Ce type de relation est constaté dans le rôle joué par Patrick Gaillard dans le cas pratique n°5 où il a dû remplacer la place de Jean-Pierre, décédé brusquement et sans successeur potentiel pour reprendre sa place.
Dans un premier lieu, le dirigeant externe commence à se tailler une place dans l’entreprise familiale en usant de sa relation de longue date avec les membres de la famille. Dans cette procédure, son rôle consiste à faire fleurir les affaires tel que son prédécesseur l’a voulu et en faisant croire aux successeurs et aux membres de la famille le respect des valeurs et principes initialement établis dans la charte familiale et charte d’entreprise. Comme Patrick l’affirme, « Dans ce cas particulier, la méthode n’est pas différente que dans le cas général. Il faut faire preuve de pédagogie, répéter les choses un maximum avec une conviction sans faille dans les yeux, et laisser le temps faire la démonstration de mes compétences et de mon engagement pour cette entreprise dont je suis devenu actionnaire », la prise de position dans l’entreprise n’est pas une affaire facile, il faut travailler pour devenir quelqu’un à la hauteur des attentes de la famille et des employés.
Dans un deuxième temps, le dirigeant externe commence à poser ses pions et jouer ses cartes gagnantes en s’infiltrant peu à peu à la gestion du patrimoine familial. Autrement dit, il cherche à être récompensé de ses efforts par l’acquisition d’un droit de propriété, même minime. C’est ainsi que choisir de devenir associé est une stratégie murement préparée afin d’avoir la main sur le capital de l’entreprise et se procurer un pouvoir de décision. Ce changement de posture est souvent embelli par les arguments péjoratifs fondés sur l’avenir de l’entreprise et la fructification du patrimoine familial. Mais au fond, il y a un désir d’accaparer le maximum de propriété possible sans s’engager dans une discorde destructrice. Les propos de Patrick évoquent d’une certaine manière cette intention : « En revanche, dès que le Président devient actionnaire, ses finances et sa réputation sont particulièrement mis en jeu. Cela devient également son entreprise. Donc les détails comptent. On fait le maximum, on est attentifs à tout ».
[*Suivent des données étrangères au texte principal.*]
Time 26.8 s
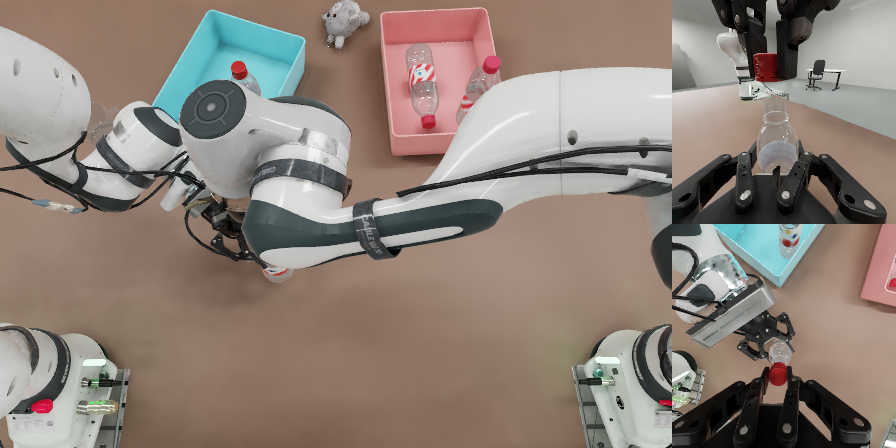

Dans un troisième temps, la relation d’agence commence à être aperçu car les deux camps essaient de protéger et fructifier ses parts de patrimoine en usant de son droit de propriété, son droit de contrôle et ses capacités en gestion opérationnelle. Ce type de situation est un jeu à information imparfait parce que chacun cache ses véritables intentions en établissant une relation à deux directions. Logiquement, le successeur veut à tout prix sauvegarder le patrimoine familial, à faire respecter les valeurs et principes familiaux et en continuant de diriger l’entreprise conformément aux aspirations du père. Par contre, le manager externe a d’autres attentions que de faire fleurir l’entreprise au profit de la famille. Il pense aussi à apposer son nom à l’entreprise et songe à léguer sa part à son successeur cependant, cela ne sera pas possible que si l’entreprise continue à tourner à long terme. Les propos de Patrick sont décisifs pour cela : « L’actionnariat est clair, partagé. J’ai des enfants qui voudront probablement jouer un rôle chez Eole Mobilité, mais avant même qu’ils puissent jouer un rôle, il faut que cette entreprise perdure et se développe dans un contexte économique qui n’est pas simple ». La solidité de cette relation d’agence réside dans la flexibilité et la patience des acteurs à se manifester. Elle est orchestrée par Patrick afin de reproduire le modèle de gouvernance actuel au moment où les successeurs des deux camps atteignent l’âge de reprendre le holding et les filiales.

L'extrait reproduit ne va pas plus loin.